Why I Write New Adult
If you look around the blogging communities – from author to blogger – you’ll find a wide range of opinions on New Adult as a category. Some are very excited about it, and some aren’t. Some view New Adult as a wonderful addition to existing categories, and as a bridge from Young Adult to Adult, while others thing it’s not necessary. Some consider New Adult nothing more than “sexier YA” or “erotica YA,” and so forth. Not me.
To me, New Adult is all about that time in your life when you’re straddling two worlds: the teenage world, and the adult world. The way you see the world is changing. The way you see YOURSELF is changing. Your safety net is thinner than it was when you were a teenager, and there are so many choices to make. Chances to take.
Can these choices and opportunities involve sex and romance? Yes. Does there have to be both? No. New Adult is about so much more than sex to me. It’s about finding out who you are, what you want to do with your life, and sometimes, who you want to spend that life with.
When I started AS YOU TURN AWAY, I considered the story from several angles.
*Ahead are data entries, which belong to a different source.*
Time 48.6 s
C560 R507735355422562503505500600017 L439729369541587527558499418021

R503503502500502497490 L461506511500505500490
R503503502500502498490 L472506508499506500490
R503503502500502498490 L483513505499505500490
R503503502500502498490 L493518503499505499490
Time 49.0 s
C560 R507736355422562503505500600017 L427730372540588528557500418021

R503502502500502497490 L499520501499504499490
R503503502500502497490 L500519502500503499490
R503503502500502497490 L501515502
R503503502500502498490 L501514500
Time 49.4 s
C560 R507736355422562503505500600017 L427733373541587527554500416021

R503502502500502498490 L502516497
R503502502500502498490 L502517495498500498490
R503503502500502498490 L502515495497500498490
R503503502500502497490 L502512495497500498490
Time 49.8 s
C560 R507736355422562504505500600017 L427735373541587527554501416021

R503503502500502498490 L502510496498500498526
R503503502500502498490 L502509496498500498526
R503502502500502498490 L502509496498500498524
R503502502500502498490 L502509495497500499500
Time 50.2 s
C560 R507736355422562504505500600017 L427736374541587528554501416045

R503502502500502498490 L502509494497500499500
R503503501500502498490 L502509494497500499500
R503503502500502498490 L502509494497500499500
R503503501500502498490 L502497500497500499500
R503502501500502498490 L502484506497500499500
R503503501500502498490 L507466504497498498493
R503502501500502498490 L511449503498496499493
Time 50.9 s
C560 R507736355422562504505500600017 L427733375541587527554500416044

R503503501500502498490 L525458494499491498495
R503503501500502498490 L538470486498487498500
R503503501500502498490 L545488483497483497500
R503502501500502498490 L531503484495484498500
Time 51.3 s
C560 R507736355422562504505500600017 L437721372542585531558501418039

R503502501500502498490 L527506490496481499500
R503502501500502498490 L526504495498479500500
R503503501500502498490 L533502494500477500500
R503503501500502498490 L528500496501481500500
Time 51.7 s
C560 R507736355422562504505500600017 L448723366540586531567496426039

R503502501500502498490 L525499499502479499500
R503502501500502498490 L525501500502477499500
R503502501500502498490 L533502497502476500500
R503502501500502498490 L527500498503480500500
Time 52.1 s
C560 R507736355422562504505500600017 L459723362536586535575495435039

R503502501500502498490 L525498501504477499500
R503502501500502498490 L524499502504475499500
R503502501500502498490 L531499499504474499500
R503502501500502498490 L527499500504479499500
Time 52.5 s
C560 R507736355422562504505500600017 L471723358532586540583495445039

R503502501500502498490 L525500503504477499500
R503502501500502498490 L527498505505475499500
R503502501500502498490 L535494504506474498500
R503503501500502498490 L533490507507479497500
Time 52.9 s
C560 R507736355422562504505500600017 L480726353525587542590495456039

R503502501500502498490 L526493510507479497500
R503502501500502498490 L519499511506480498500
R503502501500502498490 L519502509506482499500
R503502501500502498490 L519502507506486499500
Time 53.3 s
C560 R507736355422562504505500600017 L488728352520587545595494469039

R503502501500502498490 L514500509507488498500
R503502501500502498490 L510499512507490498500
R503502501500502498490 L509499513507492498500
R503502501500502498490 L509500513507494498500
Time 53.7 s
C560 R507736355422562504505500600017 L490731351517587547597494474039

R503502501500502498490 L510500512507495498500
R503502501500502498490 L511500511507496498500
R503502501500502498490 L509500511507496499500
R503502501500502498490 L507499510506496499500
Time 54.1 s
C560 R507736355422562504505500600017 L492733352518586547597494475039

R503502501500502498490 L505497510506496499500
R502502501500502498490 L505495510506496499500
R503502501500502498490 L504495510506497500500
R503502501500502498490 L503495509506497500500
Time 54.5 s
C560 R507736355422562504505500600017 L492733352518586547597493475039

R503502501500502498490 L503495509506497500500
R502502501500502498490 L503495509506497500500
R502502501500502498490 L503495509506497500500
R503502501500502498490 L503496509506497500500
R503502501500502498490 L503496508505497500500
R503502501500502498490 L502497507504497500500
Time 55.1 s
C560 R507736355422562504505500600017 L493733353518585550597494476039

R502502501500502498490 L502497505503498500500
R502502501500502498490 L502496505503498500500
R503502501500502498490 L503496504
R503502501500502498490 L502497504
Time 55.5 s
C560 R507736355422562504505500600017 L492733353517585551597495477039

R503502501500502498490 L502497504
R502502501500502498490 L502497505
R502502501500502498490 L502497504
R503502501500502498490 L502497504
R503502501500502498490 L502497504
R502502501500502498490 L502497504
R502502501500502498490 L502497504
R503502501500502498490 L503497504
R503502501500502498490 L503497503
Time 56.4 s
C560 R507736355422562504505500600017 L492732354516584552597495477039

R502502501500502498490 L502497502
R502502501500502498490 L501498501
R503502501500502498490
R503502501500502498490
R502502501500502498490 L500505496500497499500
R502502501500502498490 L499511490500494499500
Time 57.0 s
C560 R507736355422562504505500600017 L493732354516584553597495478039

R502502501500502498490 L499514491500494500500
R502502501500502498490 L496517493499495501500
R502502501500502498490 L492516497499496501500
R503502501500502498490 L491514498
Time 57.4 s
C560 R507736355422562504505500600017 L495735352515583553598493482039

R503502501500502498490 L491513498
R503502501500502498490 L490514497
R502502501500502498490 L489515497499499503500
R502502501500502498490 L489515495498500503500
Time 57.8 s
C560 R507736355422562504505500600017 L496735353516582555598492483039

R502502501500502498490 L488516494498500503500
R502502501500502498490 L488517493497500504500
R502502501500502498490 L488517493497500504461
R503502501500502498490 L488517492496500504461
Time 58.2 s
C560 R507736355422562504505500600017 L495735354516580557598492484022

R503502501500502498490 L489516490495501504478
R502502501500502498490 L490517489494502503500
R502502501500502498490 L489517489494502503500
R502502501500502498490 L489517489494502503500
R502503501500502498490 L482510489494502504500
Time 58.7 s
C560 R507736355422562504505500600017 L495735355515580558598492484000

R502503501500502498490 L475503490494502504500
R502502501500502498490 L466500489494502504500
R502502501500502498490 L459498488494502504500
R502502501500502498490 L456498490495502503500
I wondered if Jonah and Quinn could be 17 or 18, and I could consider it upper YA. Then I pondered writing AYTA in more of an adult age range, but that felt off. Finally I realized they were both 22, and I realized I was writing a New Adult story. I wanted AS YOU TURN AWAY to be about several things. I want the same for all my New Adult books.
I wanted to write a story about two characters at very different points in their lives, who came back together over one summer.
I wanted to write a story about forgiveness.
I wanted to write a story about two people who weren’t okay, and I wanted my readers to know that is OKAY. I wanted to write about two people who were healing, but not depending ON each other to heal themselves.
I wanted to write a story about simple, good things: Sunday dinners with your family, how the crack of a baseball bat sounds when you just KNOW it’s a home run, playing with the little cousins or nieces/nephews in your family, spending time with your siblings, a second first kiss, holding hands with someone you love, driving down a country road with the windows down and the wind in your hair.
I wanted to write a story about two people who know the future is hurtling toward them, and who DON’T have it all together, and who, with help, start figuring out where they’re headed.
I wanted to write a story about learning to love yourself before you try to love someone romantically.
I wanted to write a story about coming home, about friendship, and about letting go of the past.
I wanted to write a story about how family isn’t always kin by blood.
I hope you will see at least some of these things in AS YOU TURN AWAY!